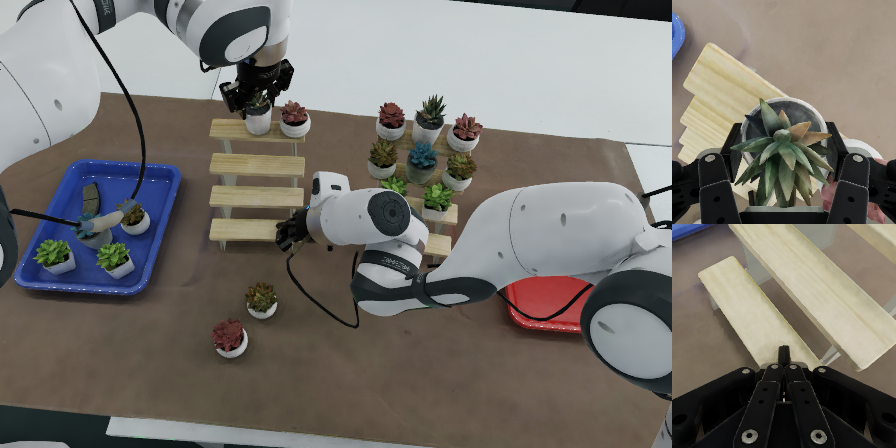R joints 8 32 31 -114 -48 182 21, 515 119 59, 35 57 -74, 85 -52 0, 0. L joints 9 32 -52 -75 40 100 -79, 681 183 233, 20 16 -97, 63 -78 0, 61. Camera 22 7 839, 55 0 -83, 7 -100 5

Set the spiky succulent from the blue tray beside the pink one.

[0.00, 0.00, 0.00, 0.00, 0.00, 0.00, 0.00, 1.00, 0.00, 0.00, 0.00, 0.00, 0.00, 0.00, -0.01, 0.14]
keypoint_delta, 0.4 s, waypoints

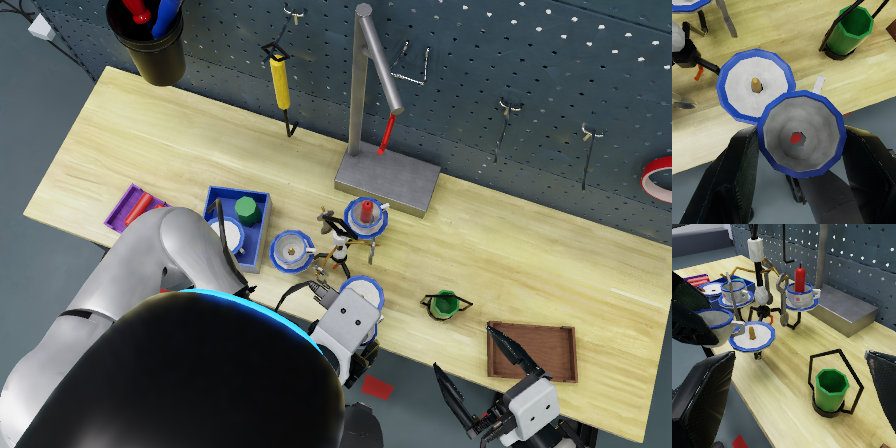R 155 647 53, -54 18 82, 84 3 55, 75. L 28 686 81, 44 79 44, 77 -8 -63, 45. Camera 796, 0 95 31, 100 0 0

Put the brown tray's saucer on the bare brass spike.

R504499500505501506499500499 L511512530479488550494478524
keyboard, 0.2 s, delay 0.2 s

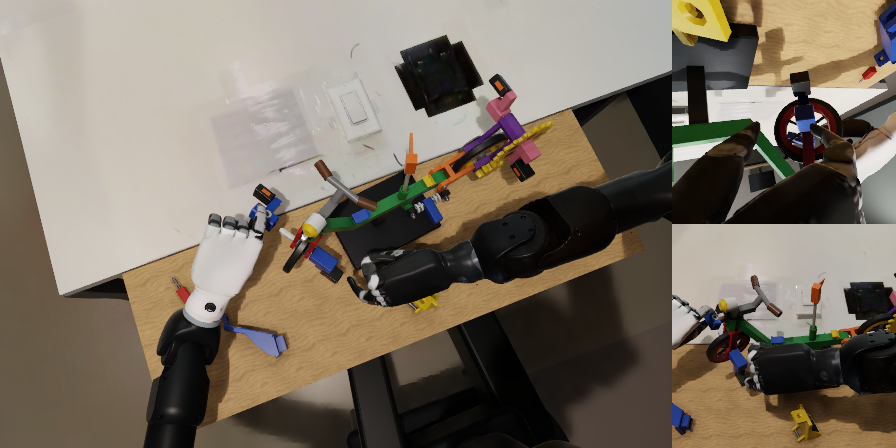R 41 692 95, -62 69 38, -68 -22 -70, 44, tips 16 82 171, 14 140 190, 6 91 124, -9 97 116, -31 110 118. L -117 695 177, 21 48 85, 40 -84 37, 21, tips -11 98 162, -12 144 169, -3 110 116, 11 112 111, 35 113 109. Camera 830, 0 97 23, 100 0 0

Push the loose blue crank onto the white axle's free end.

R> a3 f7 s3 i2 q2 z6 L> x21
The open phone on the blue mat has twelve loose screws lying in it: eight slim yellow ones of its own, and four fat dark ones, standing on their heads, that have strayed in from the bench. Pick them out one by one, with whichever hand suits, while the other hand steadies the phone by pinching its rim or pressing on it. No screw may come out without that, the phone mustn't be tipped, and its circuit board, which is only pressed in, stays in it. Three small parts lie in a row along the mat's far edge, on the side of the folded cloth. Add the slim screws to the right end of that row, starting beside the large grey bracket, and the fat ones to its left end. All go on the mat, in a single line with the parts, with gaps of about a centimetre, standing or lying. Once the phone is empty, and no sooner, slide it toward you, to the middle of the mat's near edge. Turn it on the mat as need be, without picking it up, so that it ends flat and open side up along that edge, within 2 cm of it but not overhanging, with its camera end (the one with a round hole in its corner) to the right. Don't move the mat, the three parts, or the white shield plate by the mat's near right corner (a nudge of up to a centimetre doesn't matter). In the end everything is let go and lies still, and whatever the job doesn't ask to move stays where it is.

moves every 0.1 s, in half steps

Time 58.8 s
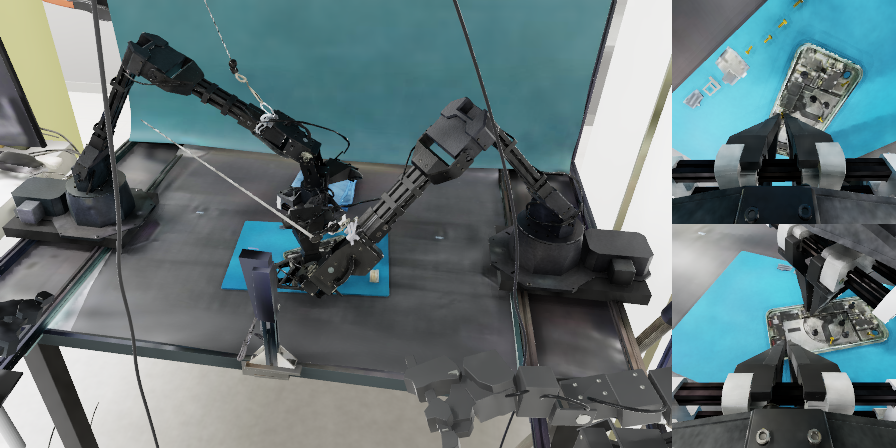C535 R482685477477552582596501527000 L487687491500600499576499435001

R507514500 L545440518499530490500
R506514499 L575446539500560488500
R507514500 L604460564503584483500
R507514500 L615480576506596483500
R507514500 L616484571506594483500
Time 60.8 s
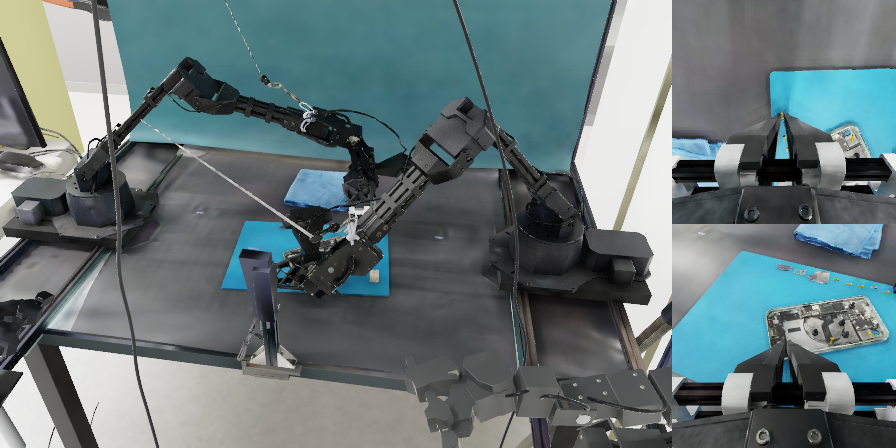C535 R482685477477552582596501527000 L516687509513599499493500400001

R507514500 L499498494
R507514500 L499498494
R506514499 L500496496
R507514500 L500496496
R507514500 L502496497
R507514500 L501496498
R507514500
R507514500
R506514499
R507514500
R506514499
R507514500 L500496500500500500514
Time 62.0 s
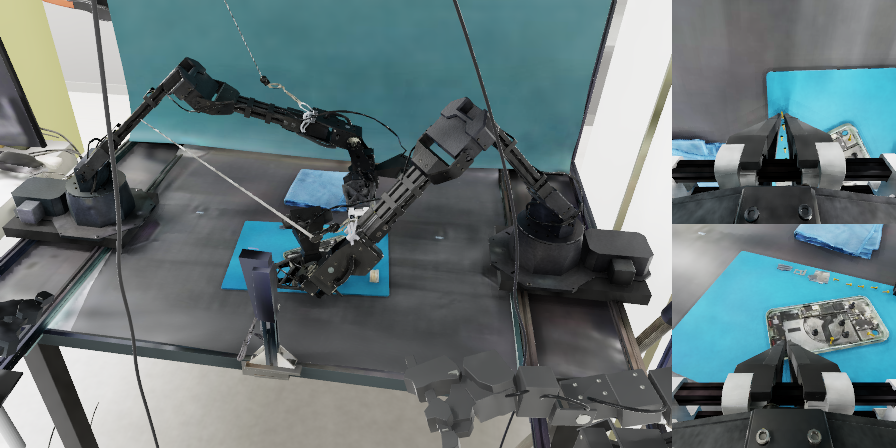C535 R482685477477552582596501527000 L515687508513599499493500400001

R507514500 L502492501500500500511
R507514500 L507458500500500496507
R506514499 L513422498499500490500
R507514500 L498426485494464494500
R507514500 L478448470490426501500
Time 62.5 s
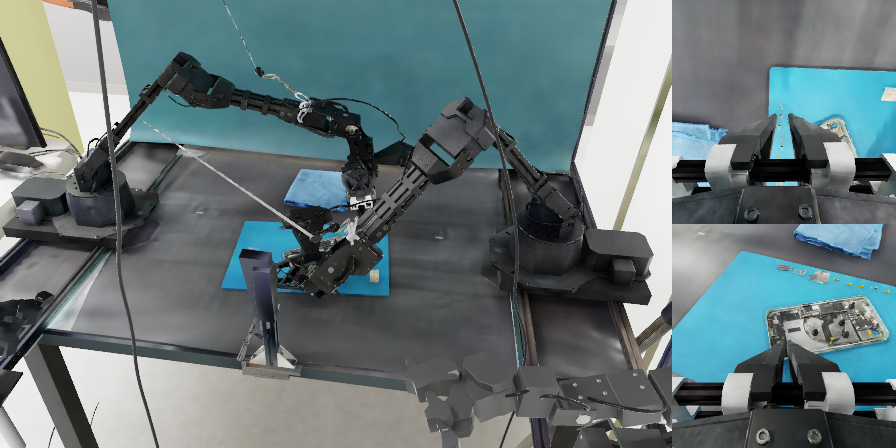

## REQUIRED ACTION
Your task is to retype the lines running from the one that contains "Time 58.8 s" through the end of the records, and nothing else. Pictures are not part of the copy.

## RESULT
Time 58.8 s
C535 R482685477477552582596501527000 L487687491500600499576499435001

R507514500 L545440518499530490500
R506514499 L575446539500560488500
R507514500 L604460564503584483500
R507514500 L615480576506596483500
R507514500 L616484571506594483500
Time 60.8 s
C535 R482685477477552582596501527000 L516687509513599499493500400001

R507514500 L499498494
R507514500 L499498494
R506514499 L500496496
R507514500 L500496496
R507514500 L502496497
R507514500 L501496498
R507514500
R507514500
R506514499
R507514500
R506514499
R507514500 L500496500500500500514
Time 62.0 s
C535 R482685477477552582596501527000 L515687508513599499493500400001

R507514500 L502492501500500500511
R507514500 L507458500500500496507
R506514499 L513422498499500490500
R507514500 L498426485494464494500
R507514500 L478448470490426501500
Time 62.5 s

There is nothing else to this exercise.